Когда вышли, Юрка сказал насмешливо:
— Ты, брат, завоевал сердце старшего сержанта. Как она на тебя глядела! Как на икону! Считай, тебе повезло — такой самородок затерялся в Сибири.
— Ну да-а… тебе показалось, — промямлил я.
— Тебе понравился Виноградов? — спросил Юрка.
— Очень.
— Ты понял, почему «Три цвета времени»?
— Белый цвет — цвет французских королей и аристократов, — это мы проходили еще в детстве, читая «Трех мушкетеров». Красный, ясно, — цвет крови, символ кровавой революции. А черный…

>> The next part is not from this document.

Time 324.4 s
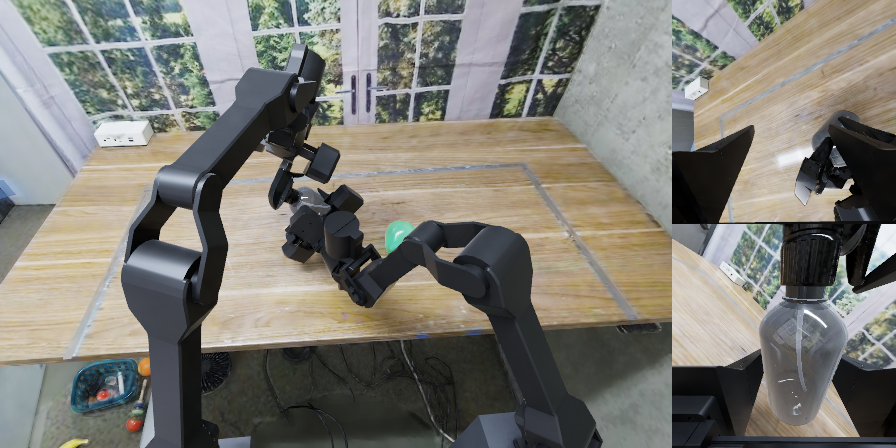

— Эге, значит, не читал предисловия, там есть объяснение.
— Удар ниже пояса.
— Ладно. Черный цвет — это цвет духовенства, Стендаль не очень почитал религию.
— Устроил ты мне экзамен и, уж конечно, влепил двойку.
— Что ты, все мы желторотые! Не случись войны, наверно, остались бы такими надолго. Ты когда-нибудь читал Библию?
— Не читал и в глаза не видел.
— Жаль, вселенского масштаба книга. Серьезное чтение. Я, правда, не прочел и половины, но кое-что понял.
— Расскажи!
Ответа не последовало.
— Юрка, ты верующий?
— Нет, это не по мне. Но еще никто не подверг сомнению библейские заповеди: не убий, не укради, люби ближнего, как самого себя, не делай зла.
— Но ведь все равно убивают, крадут, грабят.
— Герцен в «Былом и думах» говорит, что в понимании жизни помочь может только «самомышление»…
— А война кончится в этом году? Сталин обещает.
— Ты веришь?
— Верю. Юрка, как я рад, что мы встретились.
Мы подходили к дверям казармы.
После этого разговора я несколько дней был сам не свой: ранила мысль — почему я так мало знаю? Почему до сих пор — мне уже под двадцать — не умею самостоятельно мыслить? Вспомнилась встреча с отцом в тот день, 19 декабря 1939 года, когда он вернулся домой после тюрьмы. Он не выпускал меня из объятий, целовал и плакал, плакал горько, долго. Я бросился к своей первой, еще жиденькой, крохотной книжной полке — на ней стояло всего несколько книжек, — взял одну, потолще, и, радостный, счастливый, что могу это сделать, протянул папе: «Вот! Приготовил тебе подарок!», — уверенный, что эта книга доставит ему радость. Он прочел название «Краткий курс истории ВКП(б)» и, вздохнув, отложил в сторону. Он всегда был деликатен, промолчал и по поводу моего подарка, только опять заплакал.
До моего ухода в армию отец так и не рассказал мне свою тюремную историю. То ли он опасался за меня, то ли сам еще полностью не избавился от страха. Страх поразил все старшее поколение.
В разрешенный день я отправился в библиотеку один, без Юрки, — он не смог пойти. Но вот досада, на дверях библиотеки висело объявление: «Санитарный день». Попробовал открыть дверь и не ошибся. Зина сидела, как обычно, за своим столиком, в черном халате, надетом поверх формы. Мы встретились взглядами, и я понял, что она рада, ждала меня. Смущенный, я начал извиняться, благодарить за прием в нерабочее время, и как-то случилось, что я осмелился — притронулся к ее руке. Волнение охватило меня. Зина молча смотрела мне в глаза. Смущенный, я быстро-быстро заговорил:
— Зина, как вы думаете, почему нам, курсантам, не выдают учебники по истории военного искусства, разве командиру взвода не положено знать, как побеждали русские полководцы?.. — Она все так же молча смотрела на меня. Пришлось продолжить: — Я уж не говорю о материалах по нынешней войне. Нет совсем ничего! Ведь нужно понять, в чем причины успехов их армии в Польше и во Франции! О разгроме немцев под Москвой — тоже никакой литературы! И командиры от обсуждения уходят, учат все на один лад: «Делай, как я!»
Она наконец-то заговорила, но понесла такое, что у меня потемнело в глазах, а сердце забилось от страха:
— Ты восхищался количеством книг в библиотеке. Так вот! Это лишь жалкие остатки. Я работаю здесь с тридцать восьмого, в те времена по три раза в день сюда прибегал комбриг — начальник училища, запирал дверь на ключ, хватал с полок книгу за книгой и командовал: «Эту — в печь! Эту — изъять из общего пользования и без моего разрешения никому не выдавать!»